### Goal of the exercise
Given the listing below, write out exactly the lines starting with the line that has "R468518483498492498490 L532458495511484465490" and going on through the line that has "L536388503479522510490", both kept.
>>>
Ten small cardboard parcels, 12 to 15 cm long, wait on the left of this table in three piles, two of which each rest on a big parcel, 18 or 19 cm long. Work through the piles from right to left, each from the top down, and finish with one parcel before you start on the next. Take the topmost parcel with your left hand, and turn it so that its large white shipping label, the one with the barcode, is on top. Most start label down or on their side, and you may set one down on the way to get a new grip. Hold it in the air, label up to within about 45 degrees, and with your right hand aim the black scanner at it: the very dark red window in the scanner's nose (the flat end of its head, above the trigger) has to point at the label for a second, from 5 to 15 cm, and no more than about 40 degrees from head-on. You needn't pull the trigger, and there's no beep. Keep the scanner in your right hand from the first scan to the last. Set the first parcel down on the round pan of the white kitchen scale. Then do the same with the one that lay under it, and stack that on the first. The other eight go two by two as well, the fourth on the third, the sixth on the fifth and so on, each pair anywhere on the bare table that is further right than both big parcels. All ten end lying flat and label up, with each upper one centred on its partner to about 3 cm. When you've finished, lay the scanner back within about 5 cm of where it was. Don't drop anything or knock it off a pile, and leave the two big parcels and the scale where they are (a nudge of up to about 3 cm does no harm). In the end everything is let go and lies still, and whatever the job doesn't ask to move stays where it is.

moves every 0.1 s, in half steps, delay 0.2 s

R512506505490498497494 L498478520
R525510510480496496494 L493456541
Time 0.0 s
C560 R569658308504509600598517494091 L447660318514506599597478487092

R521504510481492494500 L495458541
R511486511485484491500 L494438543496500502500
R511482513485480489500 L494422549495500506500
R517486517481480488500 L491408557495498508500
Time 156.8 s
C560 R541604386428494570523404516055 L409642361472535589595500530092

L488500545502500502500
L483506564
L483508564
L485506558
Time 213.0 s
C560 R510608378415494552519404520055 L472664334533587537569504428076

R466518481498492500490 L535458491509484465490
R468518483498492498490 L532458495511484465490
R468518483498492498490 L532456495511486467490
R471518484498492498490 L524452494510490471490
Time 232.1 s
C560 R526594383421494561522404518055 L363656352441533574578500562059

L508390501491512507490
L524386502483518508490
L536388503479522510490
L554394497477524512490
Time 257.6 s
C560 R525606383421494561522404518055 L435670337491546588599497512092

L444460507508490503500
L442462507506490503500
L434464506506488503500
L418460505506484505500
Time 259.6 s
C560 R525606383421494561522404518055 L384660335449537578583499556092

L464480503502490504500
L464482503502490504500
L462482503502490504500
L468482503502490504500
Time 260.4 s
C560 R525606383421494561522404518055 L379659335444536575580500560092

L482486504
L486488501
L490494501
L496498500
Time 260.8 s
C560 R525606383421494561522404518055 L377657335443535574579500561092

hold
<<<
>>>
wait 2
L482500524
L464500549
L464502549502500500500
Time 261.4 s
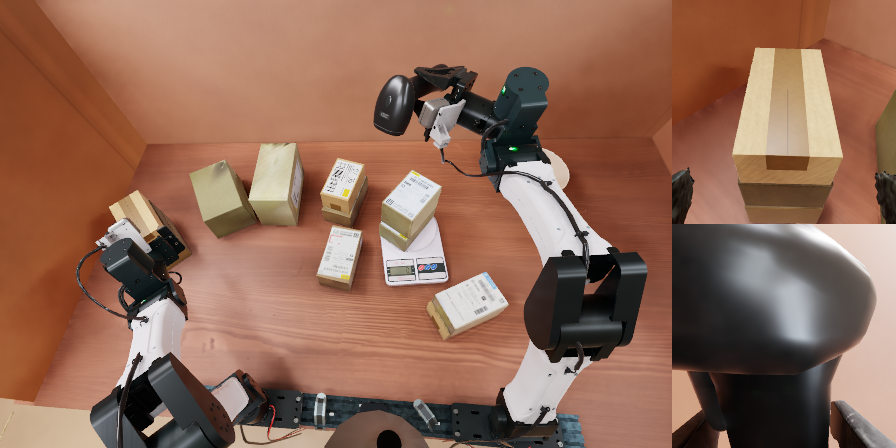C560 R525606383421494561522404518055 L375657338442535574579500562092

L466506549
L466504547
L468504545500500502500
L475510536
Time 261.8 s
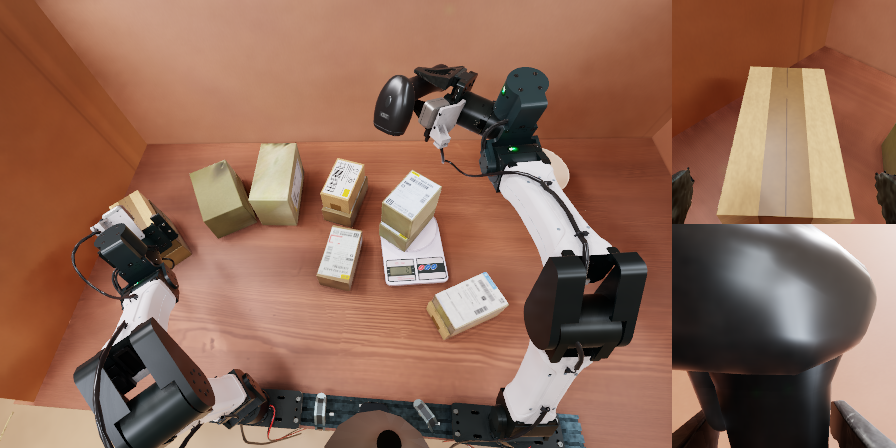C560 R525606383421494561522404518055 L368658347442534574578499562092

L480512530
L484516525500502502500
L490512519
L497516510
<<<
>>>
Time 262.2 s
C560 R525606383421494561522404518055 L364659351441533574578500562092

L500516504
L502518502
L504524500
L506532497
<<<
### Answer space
R468518483498492498490 L532458495511484465490
R468518483498492498490 L532456495511486467490
R471518484498492498490 L524452494510490471490
Time 232.1 s
C560 R526594383421494561522404518055 L363656352441533574578500562059

L508390501491512507490
L524386502483518508490
L536388503479522510490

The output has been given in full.